Microstructure evolution of 15 wt% boron carbide/aluminum composites during liquid-stirring process

Introduction

Boron carbide, known for its high hardness (9.5+ in Mohs scale), low density (2.52 g/cm³), good thermal stability (melting point 2427℃), high chemical, and wear resistance, is a promising covalently bonded ceramic material used as reinforcement in Al matrix.^1–3 In recent years, B₄C/Al composites have been widely applied in the nuclear industry due to the high ability of B ¹⁰ to capture neutrons (3850 barns).^4,5 B₄C/Al composite of 15 wt% is one of the neutron absorber materials used for spent fuel storage and transportation application. ⁶ Among all the manufacturing methods, liquid-stirring casting is a practical technique to produce B₄C/Al composites since it is cost-saving and offers a wide selection of materials and processing conditions, which introduces reinforced particles into molten metal through a vortex created by a mechanical impeller.^7,8 Two aspects of particle distribution and interfacial reaction have to be seriously considered during liquid-stirring process of B₄C/Al composites, ⁹ which directly determine preparation success and mechanical property of B₄C/Al composites.

Particle distribution greatly influences the mechanical properties of metal matrix composites such as fracture strength and plastic deformation. A clustered distribution is easier for crack propagation than uniform one because of the constrained deformation in clustered matrix. ¹⁰ Damage accumulation preferentially occurs in clustered regions ahead of a propagating crack tip. ¹¹ Higher ductility is exhibited by composites with more uniform particle distribution, especially when particle distribution becomes more regular than that of random one. ¹² Mechanical property of B₄C/Al composites is also dependent on interfacial microstructure as the load transfers to reinforcements through interface. ¹³ Interfacial reaction layer thinner than one micron is thought to be beneficial to mechanical property since it usually enhance both chemical and mechanical bonding between particle and matrix. ¹⁴ Therefore, in order to obtain uniform distribution of B₄C particles with few clusters and well bonded interface, it is important to find out the real evolution of particle dispersion and interfacial microstructure in the B₄C/Al composites.

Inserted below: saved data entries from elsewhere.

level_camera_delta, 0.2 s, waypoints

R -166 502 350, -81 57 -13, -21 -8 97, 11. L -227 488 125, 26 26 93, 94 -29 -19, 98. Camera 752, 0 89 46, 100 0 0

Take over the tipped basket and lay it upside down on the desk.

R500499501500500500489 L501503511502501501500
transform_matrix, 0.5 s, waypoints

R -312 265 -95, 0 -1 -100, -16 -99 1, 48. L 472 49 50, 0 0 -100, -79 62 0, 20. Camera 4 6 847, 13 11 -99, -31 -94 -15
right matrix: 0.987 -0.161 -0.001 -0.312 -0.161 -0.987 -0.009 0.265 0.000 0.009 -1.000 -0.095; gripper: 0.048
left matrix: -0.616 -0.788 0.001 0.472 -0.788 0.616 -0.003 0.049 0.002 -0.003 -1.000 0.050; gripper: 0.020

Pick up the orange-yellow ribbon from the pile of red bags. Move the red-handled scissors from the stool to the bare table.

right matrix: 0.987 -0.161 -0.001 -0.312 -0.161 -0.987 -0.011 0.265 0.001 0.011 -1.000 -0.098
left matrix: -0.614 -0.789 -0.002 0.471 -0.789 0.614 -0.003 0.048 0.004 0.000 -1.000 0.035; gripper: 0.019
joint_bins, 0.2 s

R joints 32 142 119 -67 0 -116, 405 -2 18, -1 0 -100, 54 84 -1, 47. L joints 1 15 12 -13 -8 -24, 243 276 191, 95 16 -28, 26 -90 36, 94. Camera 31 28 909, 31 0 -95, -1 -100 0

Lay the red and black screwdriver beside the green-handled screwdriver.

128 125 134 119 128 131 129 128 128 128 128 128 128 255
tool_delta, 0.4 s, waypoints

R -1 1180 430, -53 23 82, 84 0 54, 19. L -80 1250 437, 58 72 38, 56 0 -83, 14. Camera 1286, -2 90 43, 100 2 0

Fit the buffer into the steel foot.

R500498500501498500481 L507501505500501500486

However, besides poor wetting by liquid Al, B₄C strongly reacts with molten Al to produce Al₃BC and AlB₂ phases, resulting in rapid quantity increase of total secondary phases in B₄C/Al melt.^2,15,16 Increased particle quantity deteriorates the fluidity of melt and brings difficulty in followed casting process. ¹⁷ To suppress the interfacial reaction, active element Ti is chosen to add into melt using K–Al–Ti–F flux or Al–Ti master alloy.^18,19 Additive Ti will participate in interface reaction and form a protective layer surrounding B₄C particles, hindering further reaction and promoting wetting. Although researches have focused on the interface reaction in the past, few investigated on how interface varied at the stirring stage. It is practical to figure out the physical and chemical process of interface reaction. On the other hand, since they simultaneously take place during stirring process, associated effect of mechanical stirring and reactive wetting on particle dispersion is expected to be existence. Information should be obtained to reveal the change of B₄C distribution and interface, as well as their interaction during melt stirring process of B₄C/Al composites.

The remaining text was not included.